Entonces podemos decir con Naím Nómez
que este Barquero lárico de los primeros tiempos, mantiene un código secreto con
el lector para referirse siempre a esa nacencia que connota y evoca a través de
toda su obra, desde La piedra del pueblo a La mesa de la tierra, ahora
definitivamente establecido, como principio, en la Antología antregada por
LOM el 2000. Allí todos los elementos propuestos simbolizan el entorno familiar,
la mesa extendida, desde la que fue arrancado tempranamente y añora y representa
como un estado ideal y natural.
En todo autor existe una voluntad de
escribir, de expresarse del modo personal de percibir el mundo. Barquero intenta
atrapar esa forma y lo hace, a lo largo de su obra, por medio de textos que él presenta,
en forma directa o indirecta, como Arte poética. Estoy lleno de símbolos
de carne y hueso, anuncia ya el poeta a los 23 años de su edad. El viene a escribir
con sus vocales de madera y así se planta ante el auditorio: Mi voz no está suavizada
por alfombras (…) Más bien es la exclamación ofendida (…) Más bien
es una construcción de madera (…) Más bien es la cacofonía molesta (…)

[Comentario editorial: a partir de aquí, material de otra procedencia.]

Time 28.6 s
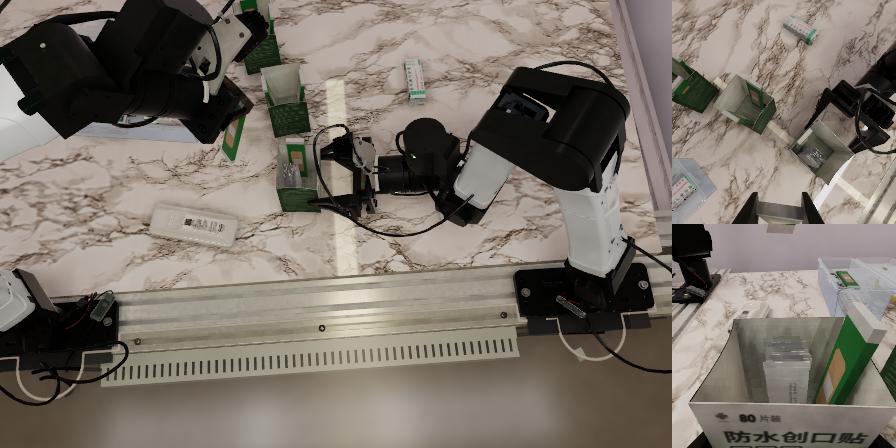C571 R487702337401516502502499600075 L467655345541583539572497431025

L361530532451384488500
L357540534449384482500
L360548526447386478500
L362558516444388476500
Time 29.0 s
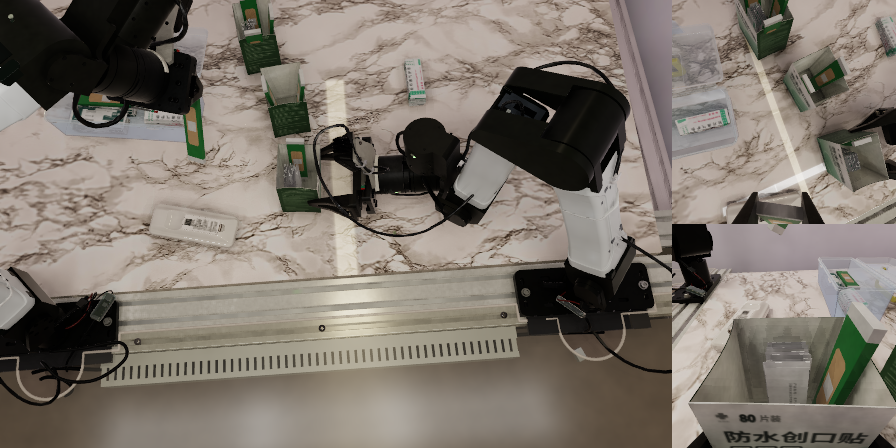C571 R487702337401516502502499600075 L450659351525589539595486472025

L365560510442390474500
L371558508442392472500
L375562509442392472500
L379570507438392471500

En realidad mis palabras casi nunca sonríen.
Por muchos estudiosos y por observación,
sabemos que el significado del signo no toca siquiera el objeto nombrado en el mundo
exterior y menos aún, podría generarlo sólo con la voz, con su enunciado. Entre
dicho significado y la realidad hay un río infinito, un río intocado, un río que
no fluye para las manos del hombre. Crear con la palabra, dice Juan (en el principio
fue el Verbo), es labor divina. Y solamente el símbolo, el logos, podría generar
tan maravillosa existencia de la nada misma. Entonces, entre “lo” simbolizado y
la realidad signada por el símbolo no hay distancia. El símbolo es cuanto dice ser.
Por ello, en esta nostalgia de no ser dioses, en esta nostalgia de no poder mirar
la madre tierra como se mira el lar desde el recuerdo, el poeta debe permanecer
en su condena, en su escritura, hasta el fin de los días. Triste castigo aquel el
de vaticinar. Cuanto le queda es Robarle a la garza su blancura (…) al
río, su primera catástrofe (…) a la mesa, su cuerpo final.

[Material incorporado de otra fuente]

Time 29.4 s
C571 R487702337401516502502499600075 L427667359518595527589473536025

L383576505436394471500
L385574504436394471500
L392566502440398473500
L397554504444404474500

La que juega en la penumbra contiene trece versos, con cierta intención de alejandrinos y su particular
manera de acentuación interna. La vieja mujer bien podría ser la poesía –como casi
la totalidad de las figuras femeninas emergidas a lo largo de la obra de Barquero–
la cual extiende al poeta una mano de invisibles semillas. La sentencia de contener
la verdad en la otra realidad, en la no vista, en el segundo plano de las significaciones,
es bastante clara en este caso. Sobre todo en tanto se basa en la experiencia, y
en la experiencia visual, como un juego de puertas y ventanas/ y con todos los
espejos de las paredes/ como si fueran retratos de otro tiempo.
Bien podría esta “vieja mujer que juega
en la penumbra” representarse en su acepción masculina como El idioma de todos.
Pues la acción del relatado, en la memoria del poeta, es casi siempre la misma.
El sólo observa y anota, como ya lo ha anunciado en sus anteriores “Arte poética”:
Abrió la puerta a todas las sombras (…) Elevó la luz sobre su cabeza
(…) Saludó al eterno huésped y saludó la eternidad (…) Y ambos se miraron
en silencio/ sin saber quien es el visitante, quien es el visitado,/ con esa luz
de los que creen en el hombre. Estos versos intercalados, aparecidos en La
mesa de la tierra, confirman su intención de escritura y constituyen una reflexión
antes de la revisión del camino. Estoy lleno de símbolos de carne y hueso,
es cierto; pero sin saber quien es el visitante, quien es el visitado.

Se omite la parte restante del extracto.